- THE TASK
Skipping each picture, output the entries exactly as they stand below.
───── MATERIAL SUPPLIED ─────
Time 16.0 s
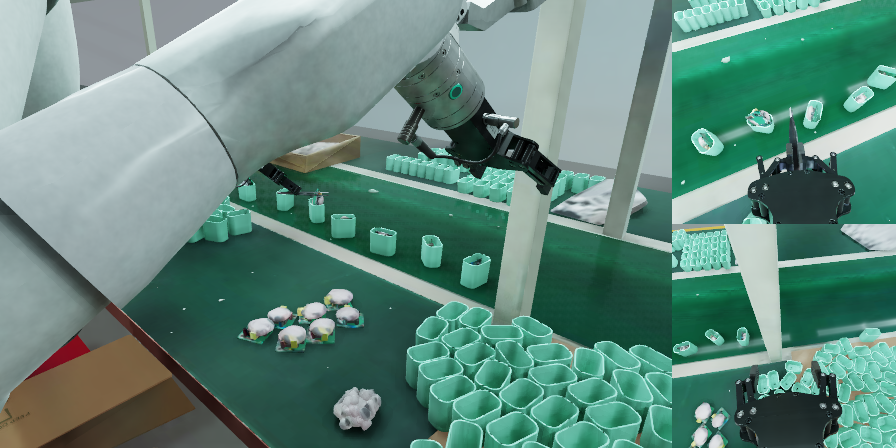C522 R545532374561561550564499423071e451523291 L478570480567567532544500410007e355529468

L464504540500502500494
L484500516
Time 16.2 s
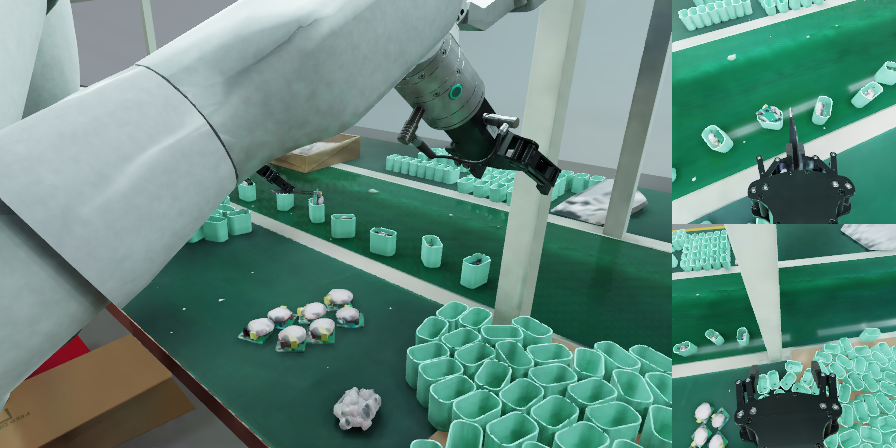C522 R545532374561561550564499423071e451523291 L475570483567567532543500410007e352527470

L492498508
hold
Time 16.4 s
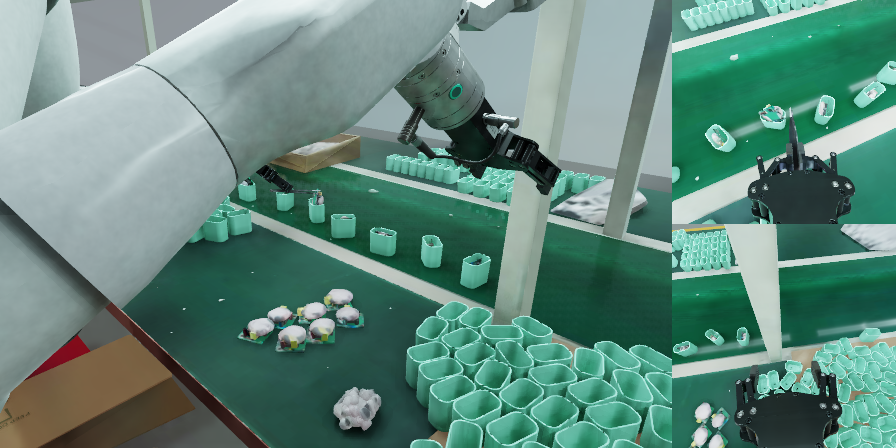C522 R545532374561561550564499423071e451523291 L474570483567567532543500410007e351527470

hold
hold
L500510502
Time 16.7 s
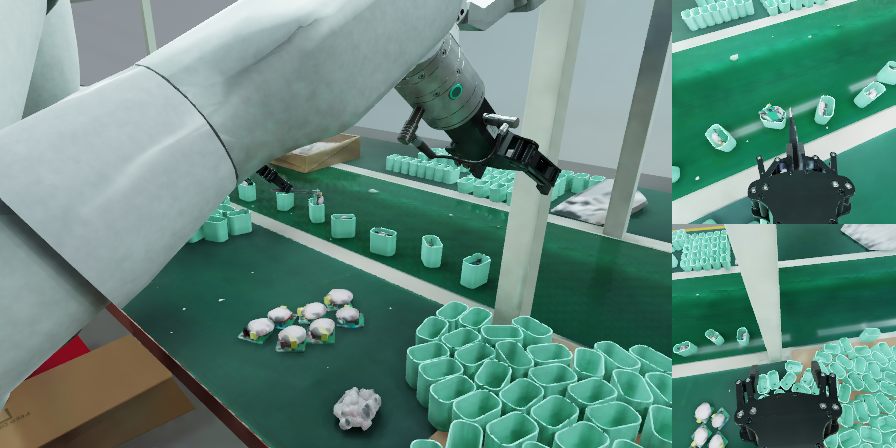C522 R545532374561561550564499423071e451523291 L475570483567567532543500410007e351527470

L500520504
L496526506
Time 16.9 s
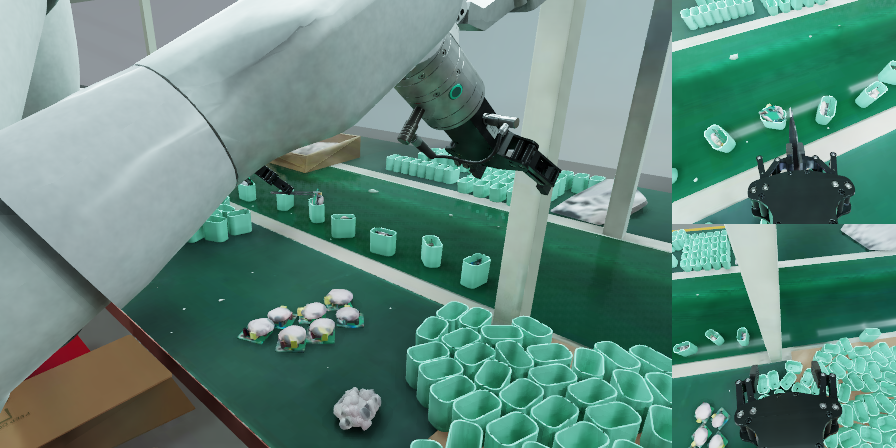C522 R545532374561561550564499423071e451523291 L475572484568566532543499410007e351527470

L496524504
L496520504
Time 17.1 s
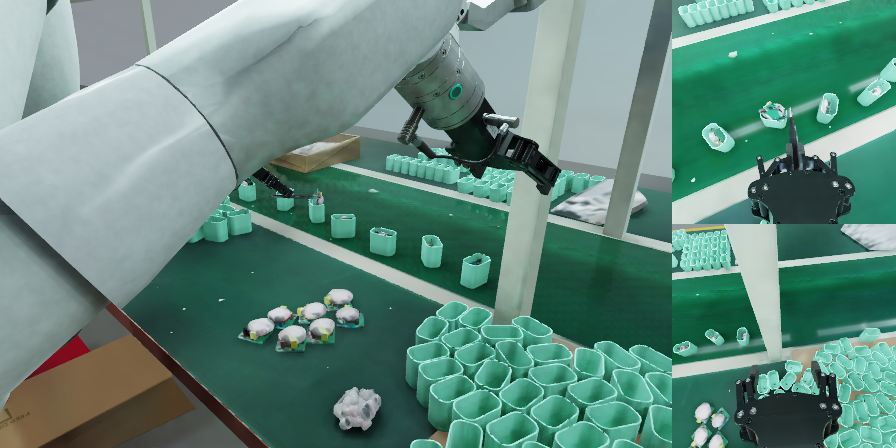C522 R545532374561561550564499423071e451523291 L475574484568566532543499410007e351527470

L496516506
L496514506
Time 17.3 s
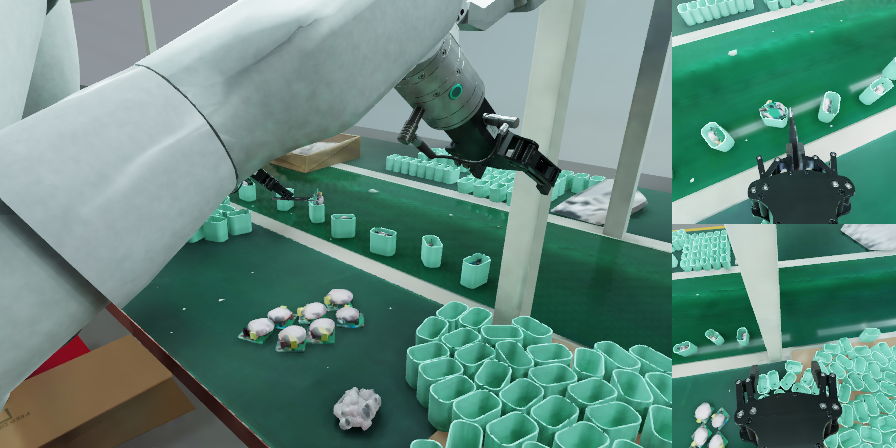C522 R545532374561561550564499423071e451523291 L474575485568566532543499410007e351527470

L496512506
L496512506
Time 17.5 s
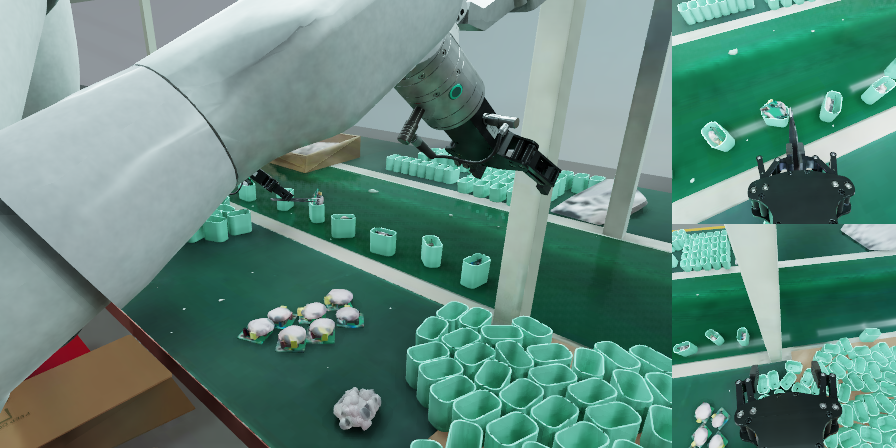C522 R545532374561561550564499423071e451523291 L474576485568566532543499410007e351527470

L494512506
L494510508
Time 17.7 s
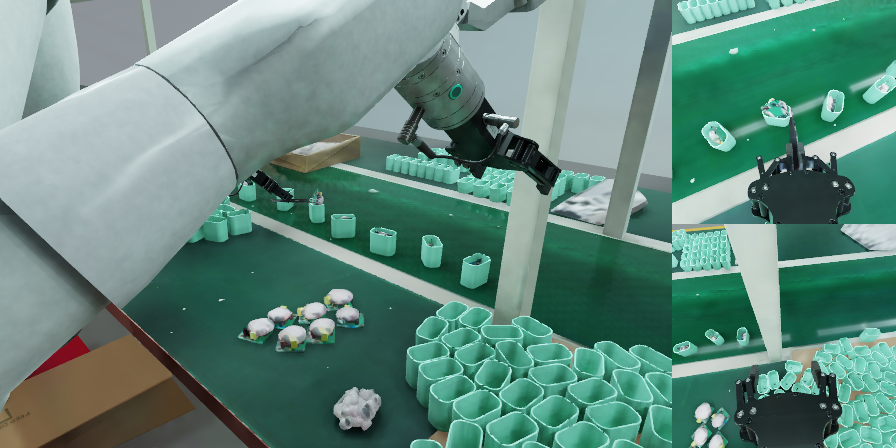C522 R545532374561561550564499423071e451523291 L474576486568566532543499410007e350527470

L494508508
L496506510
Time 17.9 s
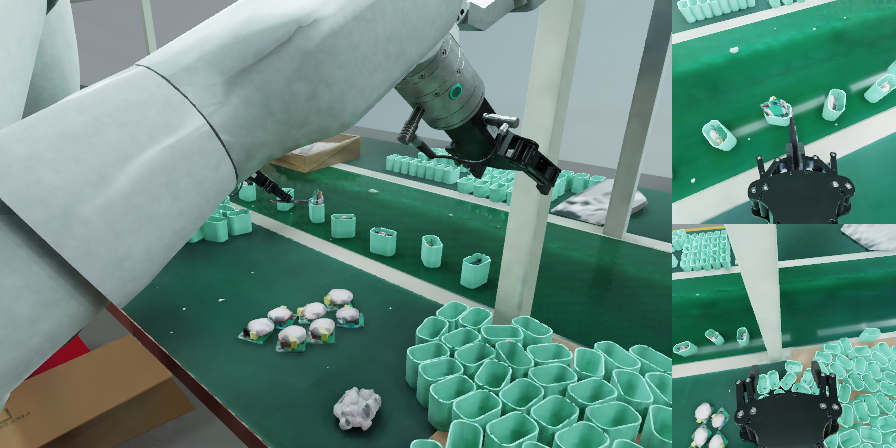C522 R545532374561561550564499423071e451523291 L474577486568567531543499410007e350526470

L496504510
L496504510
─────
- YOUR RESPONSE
Time 16.0 s
C522 R545532374561561550564499423071e451523291 L478570480567567532544500410007e355529468

L464504540500502500494
L484500516
Time 16.2 s
C522 R545532374561561550564499423071e451523291 L475570483567567532543500410007e352527470

L492498508
hold
Time 16.4 s
C522 R545532374561561550564499423071e451523291 L474570483567567532543500410007e351527470

hold
hold
L500510502
Time 16.7 s
C522 R545532374561561550564499423071e451523291 L475570483567567532543500410007e351527470

L500520504
L496526506
Time 16.9 s
C522 R545532374561561550564499423071e451523291 L475572484568566532543499410007e351527470

L496524504
L496520504
Time 17.1 s
C522 R545532374561561550564499423071e451523291 L475574484568566532543499410007e351527470

L496516506
L496514506
Time 17.3 s
C522 R545532374561561550564499423071e451523291 L474575485568566532543499410007e351527470

L496512506
L496512506
Time 17.5 s
C522 R545532374561561550564499423071e451523291 L474576485568566532543499410007e351527470

L494512506
L494510508
Time 17.7 s
C522 R545532374561561550564499423071e451523291 L474576486568566532543499410007e350527470

L494508508
L496506510
Time 17.9 s
C522 R545532374561561550564499423071e451523291 L474577486568567531543499410007e350526470

L496504510
L496504510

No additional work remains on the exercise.